The logic is that China’s domestically developed large AI models are widely used overseas, supported by strong infrastructure—GPU servers, cloud resources, model R&D, and API platforms.
In short, it’s about digital exports of computing + power, aligned with national strategic development.
This sector is the most complete in the current market tiers and one of the main directions for next week’s play. Last Friday’s first board showed that the sector’s low positions did not fully explode, mostly showing abnormal moves. The chip structure remains healthy, as most domestic power companies have been consolidating in 2025. The collective abnormal move at the end of Friday indicates potential for further growth.
The key is whether the sector can produce a core top with a one-word board or continuous upgrades, which is a prerequisite for sector strengthening. Yunnan Energy Holdings’ breakthrough supports market and sector sentiment. For those not involved, Yunnan Energy Holdings is more about valuation anchoring. Observe the first gap support, and focus on whether it can hold high levels. Avoid violent declines; if a sharp drop occurs, sector expectations will diminish.
The main focus for next week is whether the sector can achieve a second or third-tier breakout, whether a core top appears, or whether continuous upward movement occurs. If Yunnan Energy Holdings continues to break through or gaps, core stocks will keep rising, and speculative sentiment will intensify.

Sector analysis:
2. AI hardware
Mainly driven by Nvidia-related industry chains, especially upcoming new products at GTC in March—last year Rubin, this year LPU Feynman. Short-term strength in optical fiber, electronic fabrics, etc. MLCC price increases are also a fermentation factor.
If market style shifts after the holiday, the focus will be on trend sectors. The previous rally around 4000 points was driven by tech, especially commercial aerospace. Currently, the index is near a small plateau, but external tensions will likely keep the index under pressure next week. This is short-term; long-term impact is limited.
Next, if a theme is to lead the index higher, the market’s carriers need to return to trend-based movements. From next week, institutional trend stocks should be a focus.

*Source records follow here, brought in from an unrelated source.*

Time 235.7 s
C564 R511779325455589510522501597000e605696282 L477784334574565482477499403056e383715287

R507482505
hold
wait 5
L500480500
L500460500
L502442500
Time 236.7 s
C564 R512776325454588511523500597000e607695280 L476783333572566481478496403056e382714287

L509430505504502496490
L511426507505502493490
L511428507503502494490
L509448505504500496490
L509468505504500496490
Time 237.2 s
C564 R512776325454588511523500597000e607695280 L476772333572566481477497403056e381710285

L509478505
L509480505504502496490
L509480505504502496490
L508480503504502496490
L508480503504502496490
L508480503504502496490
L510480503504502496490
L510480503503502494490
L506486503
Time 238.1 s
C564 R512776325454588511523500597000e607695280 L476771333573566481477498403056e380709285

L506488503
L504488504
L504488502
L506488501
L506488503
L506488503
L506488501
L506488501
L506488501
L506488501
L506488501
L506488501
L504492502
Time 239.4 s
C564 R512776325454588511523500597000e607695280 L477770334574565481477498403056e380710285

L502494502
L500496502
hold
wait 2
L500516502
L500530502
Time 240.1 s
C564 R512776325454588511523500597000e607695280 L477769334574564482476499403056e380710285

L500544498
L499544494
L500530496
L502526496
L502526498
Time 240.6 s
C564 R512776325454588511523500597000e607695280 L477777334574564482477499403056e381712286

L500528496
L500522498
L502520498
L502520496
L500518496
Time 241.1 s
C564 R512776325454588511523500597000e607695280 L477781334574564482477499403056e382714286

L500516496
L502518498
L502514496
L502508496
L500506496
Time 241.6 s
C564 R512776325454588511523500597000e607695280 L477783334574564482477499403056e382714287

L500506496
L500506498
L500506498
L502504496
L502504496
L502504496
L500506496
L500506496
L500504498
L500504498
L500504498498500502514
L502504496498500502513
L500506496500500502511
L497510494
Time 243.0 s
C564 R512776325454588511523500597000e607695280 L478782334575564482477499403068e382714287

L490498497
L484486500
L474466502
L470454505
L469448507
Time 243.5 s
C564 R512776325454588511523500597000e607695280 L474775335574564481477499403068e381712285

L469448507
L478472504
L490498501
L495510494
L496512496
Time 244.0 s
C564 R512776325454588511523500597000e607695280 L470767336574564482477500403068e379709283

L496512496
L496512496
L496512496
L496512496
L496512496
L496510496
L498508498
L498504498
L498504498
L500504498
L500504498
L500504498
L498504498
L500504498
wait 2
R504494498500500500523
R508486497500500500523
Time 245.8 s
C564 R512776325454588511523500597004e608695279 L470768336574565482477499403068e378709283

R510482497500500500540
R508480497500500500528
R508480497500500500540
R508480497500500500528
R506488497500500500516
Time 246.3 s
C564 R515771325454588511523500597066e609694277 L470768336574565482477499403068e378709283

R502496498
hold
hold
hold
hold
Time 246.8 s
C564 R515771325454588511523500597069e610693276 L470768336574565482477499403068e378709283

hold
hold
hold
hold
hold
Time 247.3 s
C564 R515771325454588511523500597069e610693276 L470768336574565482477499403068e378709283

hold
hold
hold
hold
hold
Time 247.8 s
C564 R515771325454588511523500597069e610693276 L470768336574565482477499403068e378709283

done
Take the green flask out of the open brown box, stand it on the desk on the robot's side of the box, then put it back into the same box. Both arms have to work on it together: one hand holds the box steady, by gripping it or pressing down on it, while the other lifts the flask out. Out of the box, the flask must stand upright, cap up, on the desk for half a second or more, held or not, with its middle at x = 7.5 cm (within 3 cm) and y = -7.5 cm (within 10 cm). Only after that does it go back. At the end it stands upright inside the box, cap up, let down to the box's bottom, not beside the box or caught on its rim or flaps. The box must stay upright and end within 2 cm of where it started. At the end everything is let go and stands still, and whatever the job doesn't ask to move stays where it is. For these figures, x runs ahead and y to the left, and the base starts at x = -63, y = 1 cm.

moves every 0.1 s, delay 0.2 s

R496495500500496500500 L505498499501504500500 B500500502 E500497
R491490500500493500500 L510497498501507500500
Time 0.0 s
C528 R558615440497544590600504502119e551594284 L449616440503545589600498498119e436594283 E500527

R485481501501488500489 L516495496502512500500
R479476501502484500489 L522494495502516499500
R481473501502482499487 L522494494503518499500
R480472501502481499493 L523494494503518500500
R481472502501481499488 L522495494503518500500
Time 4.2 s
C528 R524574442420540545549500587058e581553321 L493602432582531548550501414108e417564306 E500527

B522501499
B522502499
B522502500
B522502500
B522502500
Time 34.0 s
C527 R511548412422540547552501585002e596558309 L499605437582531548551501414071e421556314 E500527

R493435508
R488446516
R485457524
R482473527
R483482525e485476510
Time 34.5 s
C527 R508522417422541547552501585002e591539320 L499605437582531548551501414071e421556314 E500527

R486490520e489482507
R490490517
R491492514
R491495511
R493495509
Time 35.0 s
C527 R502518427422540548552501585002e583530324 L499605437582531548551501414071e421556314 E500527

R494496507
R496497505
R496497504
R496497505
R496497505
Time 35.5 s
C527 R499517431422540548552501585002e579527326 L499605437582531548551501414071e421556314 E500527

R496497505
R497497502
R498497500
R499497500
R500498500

The 15th Five-Year Plan is clearer, prioritizing commercial aerospace. This week, Nvidia’s LPU Feynman chain led a wave. If the index continues to resonate after breaking through, it will confirm the current capital attribute—returning to tech dominance. If the index pulls back, these sectors will follow, and whether the next rally can continue or new themes emerge depends on short-term details.
Fundamentally, optical fiber remains an old crossing theme. On Friday, the market showed divergence—funds mainly bought high and sold low. Longfei Fiber, Fenghuo Telecom, Hengtong Optic, and Tongguang Cable showed different reactions. The mainboard’s emerging star is Zhongtian Technology.
The key is whether Changfei Fiber can test the 10-day moving average and then rally again. If not, expectations should be lowered. The early trend analysis has been discussed clearly before; the first session of the live “Trend Timing” covered this systematically. For those not participating in institutional stocks, watching the replay will be very helpful.
Second, electronic fabrics sector saw sharp correction on Friday. Nvidia remains in correction, so Monday may see continuation of divergence. Focus on whether international composite materials and Feilihua can support. After the market’s early decline, funds rebounded, and support at the 7-day moving average is crucial.

3. Two Sessions themes
Key dates: March 4-5, this Wednesday and Thursday.
Last Thursday, the market reacted to the ecological environment law, but on Friday, the initial enthusiasm was met with profit-taking. Still, the first boards in this sector continued to ferment, indicating ongoing sector strength. The sector is one of the early movers, and next week, with news stimuli, it remains a key focus. Last year, after the Two Sessions, the market focused on deep-sea economy, with stocks like JuLi SuoGu and ShenKai. This year, new directions are expected. The first board in ecological environment was China Tianying, which showed sector strength. Next Monday’s performance is critical. If it continues to advance, sector inflow remains. The key nodes are Zhongke Environmental Protection and Qidi Environment, but Friday’s failure to upgrade indicates a potential gap.
Why mention this sector separately? Two reasons:
First, the chip structure is at a low position, with less selling pressure, making it a new direction.
Second, the sector is large with many subdivisions—water environment, air, solid waste, bioenergy, dual carbon—all capable of supporting a rally. This is a speculative analysis; whether the market recognizes it depends on next week’s feedback. Currently, only a few stocks have shown signs of fermentation, which serve as anchors. Keep an eye on next week.

4. Other sectors
(1) Chemical sector:
Post-holiday, chemicals received unified capital support, with small stocks showing strength. By Friday, Chengxing’s limit-down caused sector hesitation, mostly retracing. Weekend tensions from Iran-U.S. conflict keep some recovery expectations alive.
Mainly affecting methanol, urea, and sulfur. Methanol, represented by Golden Bull Chemical, and urea, led by Jinjingda, are key. Friday’s weak performance suggests watching whether funds will re-enter next week. Sulfur, as an additive, is linked to Yuntianhua.
Chemical themes often follow capital imitation. Last year, Zhongyida led multiple waves. Short-term, potential stocks may mimic this. The conflict will influence Monday’s trend. The three core stocks mentioned are top priorities for observation.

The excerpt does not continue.